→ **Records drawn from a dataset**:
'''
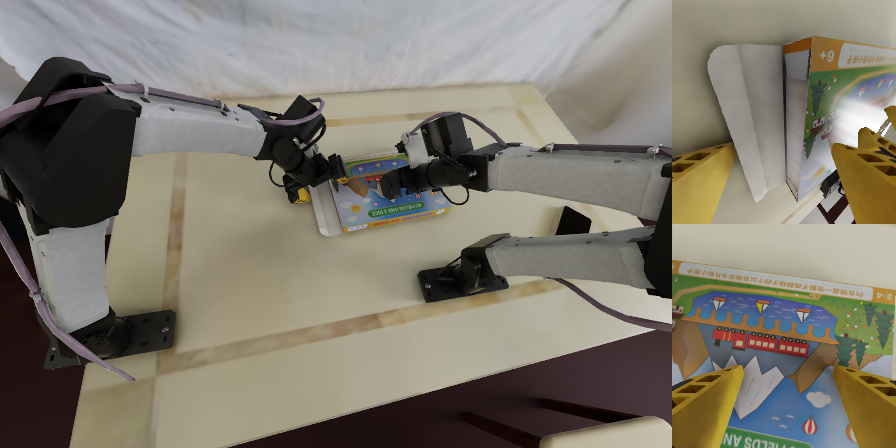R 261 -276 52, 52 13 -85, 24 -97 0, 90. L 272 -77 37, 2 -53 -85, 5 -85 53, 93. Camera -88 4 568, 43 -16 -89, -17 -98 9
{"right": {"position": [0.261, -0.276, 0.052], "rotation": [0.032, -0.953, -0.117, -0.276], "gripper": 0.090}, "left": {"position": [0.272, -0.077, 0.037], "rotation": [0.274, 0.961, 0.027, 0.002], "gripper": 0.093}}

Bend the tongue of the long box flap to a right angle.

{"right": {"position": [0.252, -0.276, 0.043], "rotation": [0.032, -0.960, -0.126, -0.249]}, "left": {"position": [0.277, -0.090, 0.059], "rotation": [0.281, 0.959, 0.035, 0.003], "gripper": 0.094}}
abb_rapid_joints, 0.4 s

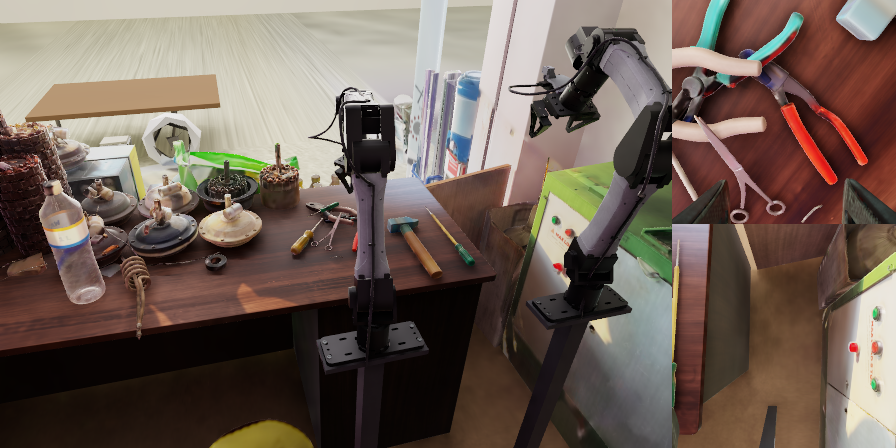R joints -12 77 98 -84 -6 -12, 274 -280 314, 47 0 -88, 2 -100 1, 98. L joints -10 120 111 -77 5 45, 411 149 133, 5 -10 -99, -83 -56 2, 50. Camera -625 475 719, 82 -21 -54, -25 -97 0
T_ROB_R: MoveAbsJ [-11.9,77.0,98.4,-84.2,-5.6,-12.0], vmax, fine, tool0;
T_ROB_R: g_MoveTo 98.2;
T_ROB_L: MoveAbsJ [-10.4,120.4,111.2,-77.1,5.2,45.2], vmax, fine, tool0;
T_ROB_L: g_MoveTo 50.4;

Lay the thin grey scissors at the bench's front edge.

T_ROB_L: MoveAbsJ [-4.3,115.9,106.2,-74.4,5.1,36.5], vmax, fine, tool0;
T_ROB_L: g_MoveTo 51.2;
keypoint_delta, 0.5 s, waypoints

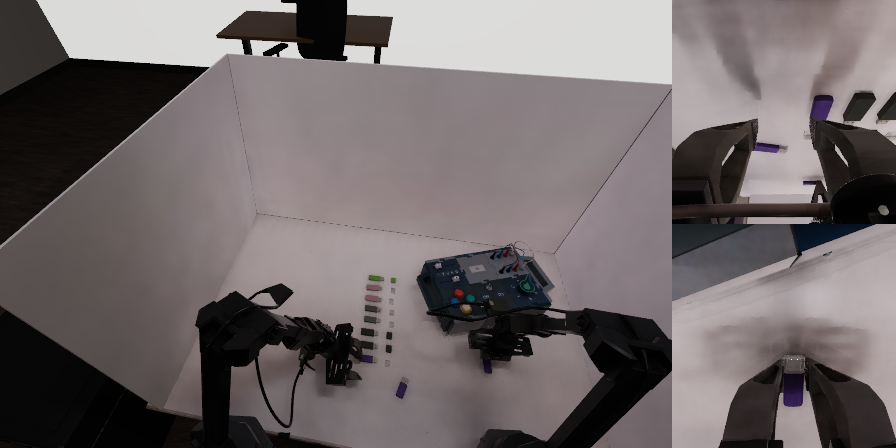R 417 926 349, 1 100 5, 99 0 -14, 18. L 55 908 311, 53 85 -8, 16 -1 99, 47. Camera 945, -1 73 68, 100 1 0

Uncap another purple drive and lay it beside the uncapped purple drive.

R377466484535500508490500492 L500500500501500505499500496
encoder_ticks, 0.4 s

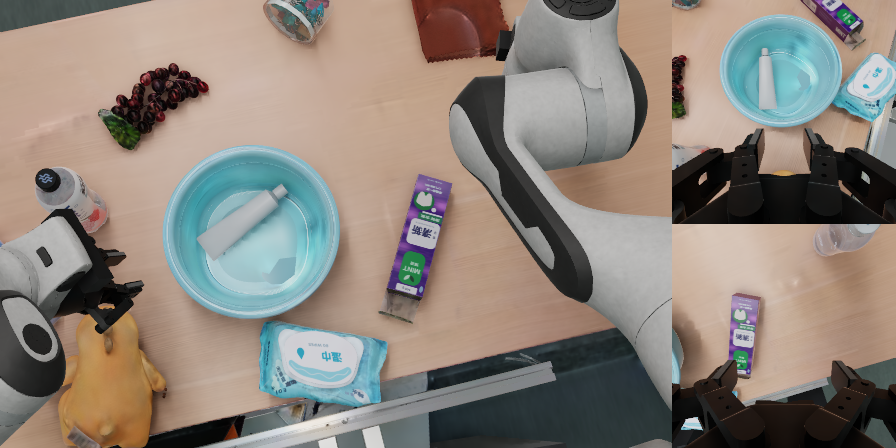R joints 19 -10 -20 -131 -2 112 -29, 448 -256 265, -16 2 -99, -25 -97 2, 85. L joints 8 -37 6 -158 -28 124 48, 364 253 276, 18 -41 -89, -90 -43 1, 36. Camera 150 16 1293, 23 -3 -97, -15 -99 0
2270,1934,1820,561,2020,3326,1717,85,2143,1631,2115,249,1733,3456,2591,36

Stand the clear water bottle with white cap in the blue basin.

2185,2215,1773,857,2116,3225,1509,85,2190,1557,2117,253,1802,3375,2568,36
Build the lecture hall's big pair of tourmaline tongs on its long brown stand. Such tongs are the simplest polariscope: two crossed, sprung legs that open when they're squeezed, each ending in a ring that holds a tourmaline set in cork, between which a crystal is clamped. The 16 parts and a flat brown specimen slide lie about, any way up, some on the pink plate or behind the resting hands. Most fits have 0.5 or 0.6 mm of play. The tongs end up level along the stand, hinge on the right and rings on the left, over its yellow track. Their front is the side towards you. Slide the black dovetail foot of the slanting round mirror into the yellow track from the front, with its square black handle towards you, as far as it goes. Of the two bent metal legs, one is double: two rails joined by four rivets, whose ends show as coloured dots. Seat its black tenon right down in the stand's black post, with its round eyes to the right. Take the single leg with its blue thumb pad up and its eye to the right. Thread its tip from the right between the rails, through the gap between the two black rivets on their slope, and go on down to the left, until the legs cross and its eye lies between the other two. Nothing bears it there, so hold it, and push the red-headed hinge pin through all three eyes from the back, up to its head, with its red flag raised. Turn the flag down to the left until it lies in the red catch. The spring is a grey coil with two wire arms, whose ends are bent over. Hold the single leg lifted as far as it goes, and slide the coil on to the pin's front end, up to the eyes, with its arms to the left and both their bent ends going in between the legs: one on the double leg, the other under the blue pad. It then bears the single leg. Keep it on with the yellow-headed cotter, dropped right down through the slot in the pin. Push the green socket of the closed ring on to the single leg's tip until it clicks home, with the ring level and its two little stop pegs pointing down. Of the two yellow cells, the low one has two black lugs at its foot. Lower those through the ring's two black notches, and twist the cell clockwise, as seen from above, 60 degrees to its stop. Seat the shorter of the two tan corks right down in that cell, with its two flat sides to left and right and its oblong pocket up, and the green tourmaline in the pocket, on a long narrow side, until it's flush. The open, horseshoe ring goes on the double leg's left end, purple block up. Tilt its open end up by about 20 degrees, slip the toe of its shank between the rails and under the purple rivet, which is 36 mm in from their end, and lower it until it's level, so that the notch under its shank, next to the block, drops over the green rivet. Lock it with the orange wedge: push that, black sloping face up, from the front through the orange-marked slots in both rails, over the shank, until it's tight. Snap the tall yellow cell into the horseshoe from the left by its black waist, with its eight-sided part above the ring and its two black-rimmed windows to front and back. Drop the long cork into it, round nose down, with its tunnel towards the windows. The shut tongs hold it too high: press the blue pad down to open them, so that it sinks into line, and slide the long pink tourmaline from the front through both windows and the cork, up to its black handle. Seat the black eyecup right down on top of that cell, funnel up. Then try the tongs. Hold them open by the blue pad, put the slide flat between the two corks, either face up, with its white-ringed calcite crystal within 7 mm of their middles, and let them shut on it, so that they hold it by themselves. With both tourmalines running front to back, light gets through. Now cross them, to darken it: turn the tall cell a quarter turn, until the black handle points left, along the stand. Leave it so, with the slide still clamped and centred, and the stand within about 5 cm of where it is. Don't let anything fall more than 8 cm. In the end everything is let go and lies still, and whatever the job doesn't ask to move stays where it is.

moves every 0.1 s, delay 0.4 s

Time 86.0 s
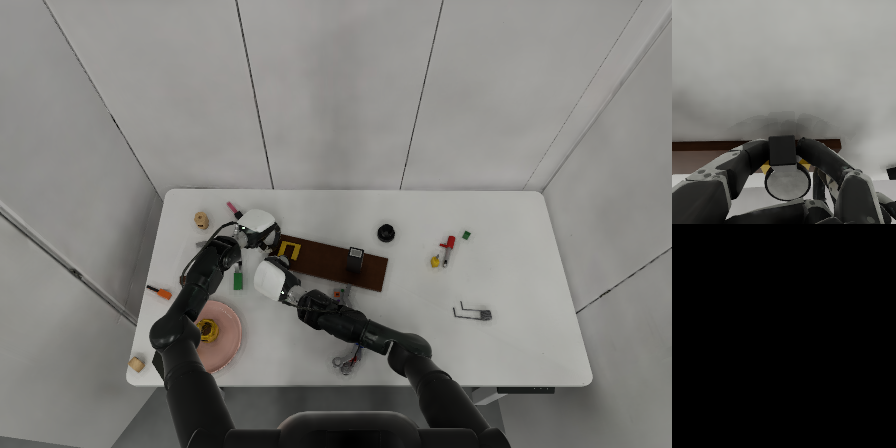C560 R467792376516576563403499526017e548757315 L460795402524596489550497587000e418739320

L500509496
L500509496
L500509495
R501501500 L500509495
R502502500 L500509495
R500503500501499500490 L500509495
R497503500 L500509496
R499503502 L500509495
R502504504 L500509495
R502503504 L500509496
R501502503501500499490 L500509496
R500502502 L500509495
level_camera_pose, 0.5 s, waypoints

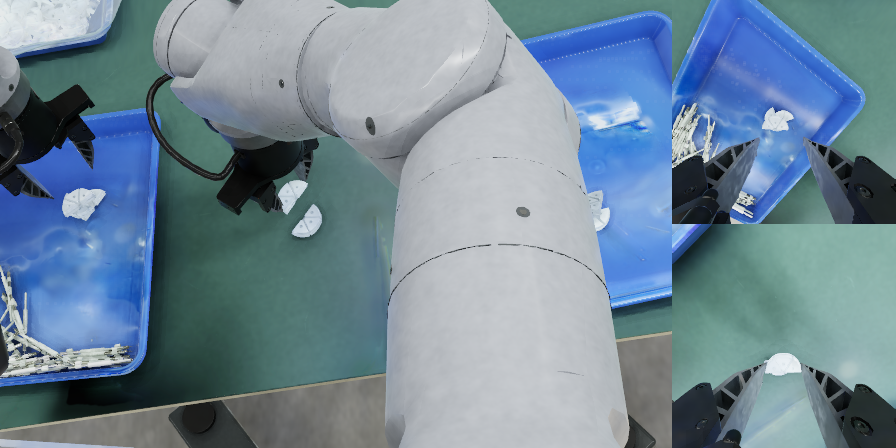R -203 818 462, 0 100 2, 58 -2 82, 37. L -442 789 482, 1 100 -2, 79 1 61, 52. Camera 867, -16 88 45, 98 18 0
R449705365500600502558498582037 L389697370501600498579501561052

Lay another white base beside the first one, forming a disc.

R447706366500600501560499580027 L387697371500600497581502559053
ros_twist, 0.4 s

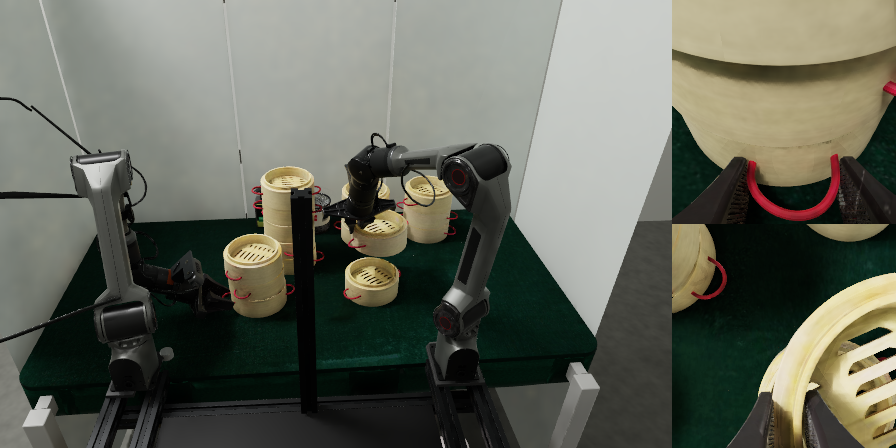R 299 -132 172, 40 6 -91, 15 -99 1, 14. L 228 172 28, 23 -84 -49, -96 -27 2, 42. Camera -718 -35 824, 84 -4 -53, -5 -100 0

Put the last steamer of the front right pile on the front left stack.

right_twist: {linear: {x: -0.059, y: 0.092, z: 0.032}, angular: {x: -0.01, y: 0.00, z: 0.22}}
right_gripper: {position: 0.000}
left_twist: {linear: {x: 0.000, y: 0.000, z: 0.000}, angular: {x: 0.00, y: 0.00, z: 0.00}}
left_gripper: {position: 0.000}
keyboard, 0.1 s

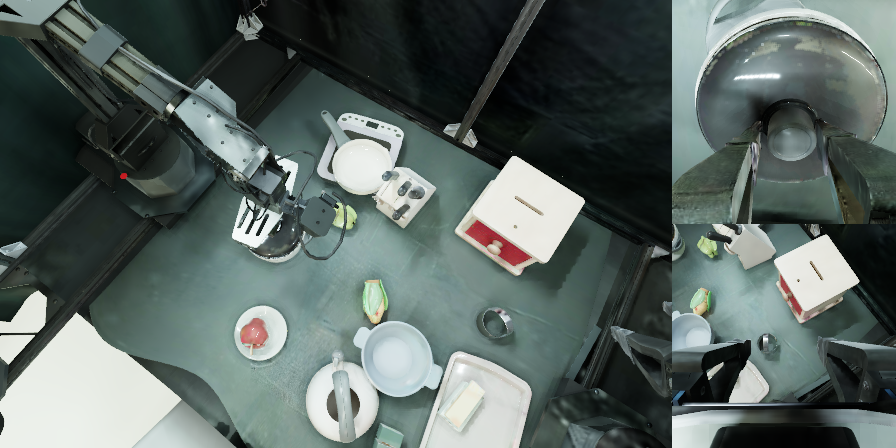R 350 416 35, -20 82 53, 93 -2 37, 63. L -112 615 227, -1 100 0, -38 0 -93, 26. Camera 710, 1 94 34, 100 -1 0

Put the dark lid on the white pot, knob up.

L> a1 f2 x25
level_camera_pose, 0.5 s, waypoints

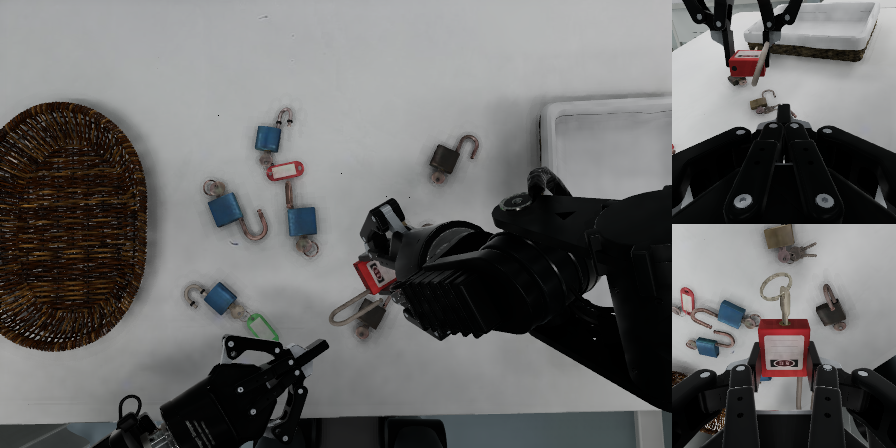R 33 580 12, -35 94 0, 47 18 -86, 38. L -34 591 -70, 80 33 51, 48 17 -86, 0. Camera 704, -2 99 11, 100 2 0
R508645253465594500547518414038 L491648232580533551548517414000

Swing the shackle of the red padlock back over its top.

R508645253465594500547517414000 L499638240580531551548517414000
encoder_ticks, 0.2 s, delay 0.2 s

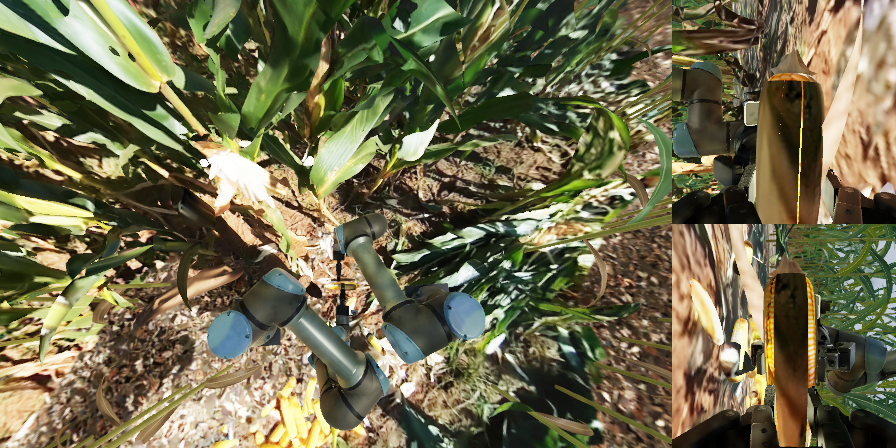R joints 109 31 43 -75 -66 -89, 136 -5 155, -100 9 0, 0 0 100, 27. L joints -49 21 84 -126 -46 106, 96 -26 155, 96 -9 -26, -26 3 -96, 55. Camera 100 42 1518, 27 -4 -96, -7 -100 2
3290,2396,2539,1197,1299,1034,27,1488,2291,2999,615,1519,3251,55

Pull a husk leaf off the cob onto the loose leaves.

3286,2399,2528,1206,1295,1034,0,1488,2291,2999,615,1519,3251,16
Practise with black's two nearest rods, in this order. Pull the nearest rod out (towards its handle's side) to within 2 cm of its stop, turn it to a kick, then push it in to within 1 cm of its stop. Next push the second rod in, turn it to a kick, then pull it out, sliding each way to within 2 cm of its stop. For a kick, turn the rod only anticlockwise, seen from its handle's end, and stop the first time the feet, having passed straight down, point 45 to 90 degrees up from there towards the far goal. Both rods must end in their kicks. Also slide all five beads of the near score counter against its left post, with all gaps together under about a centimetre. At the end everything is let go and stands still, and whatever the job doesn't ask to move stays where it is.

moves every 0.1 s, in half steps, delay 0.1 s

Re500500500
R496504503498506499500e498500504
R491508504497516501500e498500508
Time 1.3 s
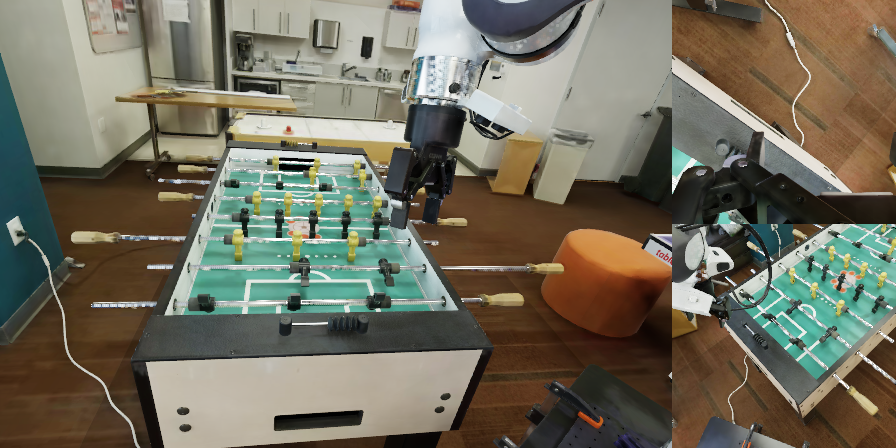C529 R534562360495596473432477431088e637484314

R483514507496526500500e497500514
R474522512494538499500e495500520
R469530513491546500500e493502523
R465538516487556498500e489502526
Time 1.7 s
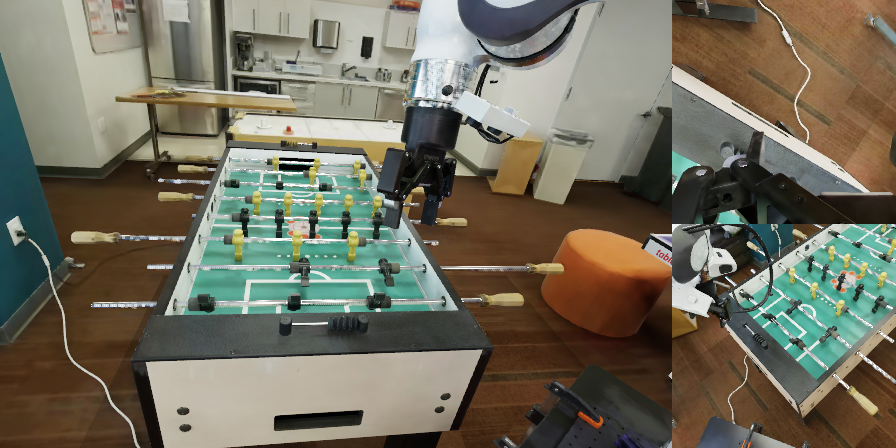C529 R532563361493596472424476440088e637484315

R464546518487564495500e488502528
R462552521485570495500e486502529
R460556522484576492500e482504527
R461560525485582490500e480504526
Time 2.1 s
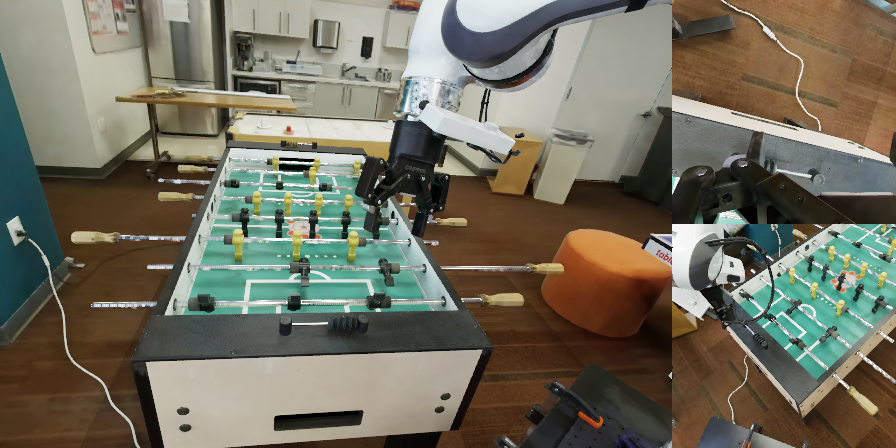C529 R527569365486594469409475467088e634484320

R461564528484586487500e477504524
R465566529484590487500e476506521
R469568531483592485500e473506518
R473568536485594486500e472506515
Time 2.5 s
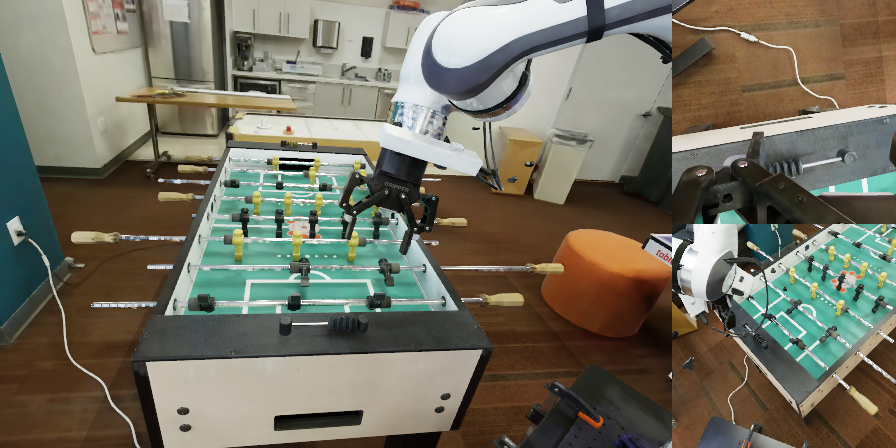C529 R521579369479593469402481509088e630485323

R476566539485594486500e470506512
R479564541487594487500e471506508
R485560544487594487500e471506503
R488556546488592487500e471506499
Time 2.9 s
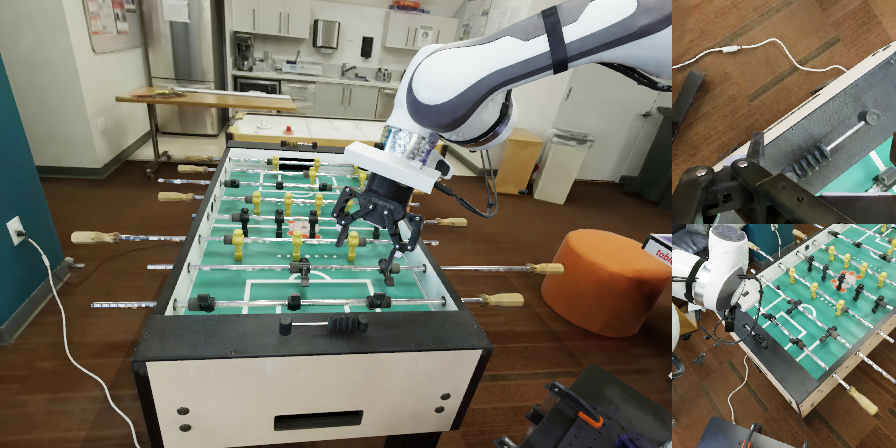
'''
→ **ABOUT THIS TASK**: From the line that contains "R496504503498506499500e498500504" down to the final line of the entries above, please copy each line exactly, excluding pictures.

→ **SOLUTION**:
R496504503498506499500e498500504
R491508504497516501500e498500508
Time 1.3 s
C529 R534562360495596473432477431088e637484314

R483514507496526500500e497500514
R474522512494538499500e495500520
R469530513491546500500e493502523
R465538516487556498500e489502526
Time 1.7 s
C529 R532563361493596472424476440088e637484315

R464546518487564495500e488502528
R462552521485570495500e486502529
R460556522484576492500e482504527
R461560525485582490500e480504526
Time 2.1 s
C529 R527569365486594469409475467088e634484320

R461564528484586487500e477504524
R465566529484590487500e476506521
R469568531483592485500e473506518
R473568536485594486500e472506515
Time 2.5 s
C529 R521579369479593469402481509088e630485323

R476566539485594486500e470506512
R479564541487594487500e471506508
R485560544487594487500e471506503
R488556546488592487500e471506499
Time 2.9 s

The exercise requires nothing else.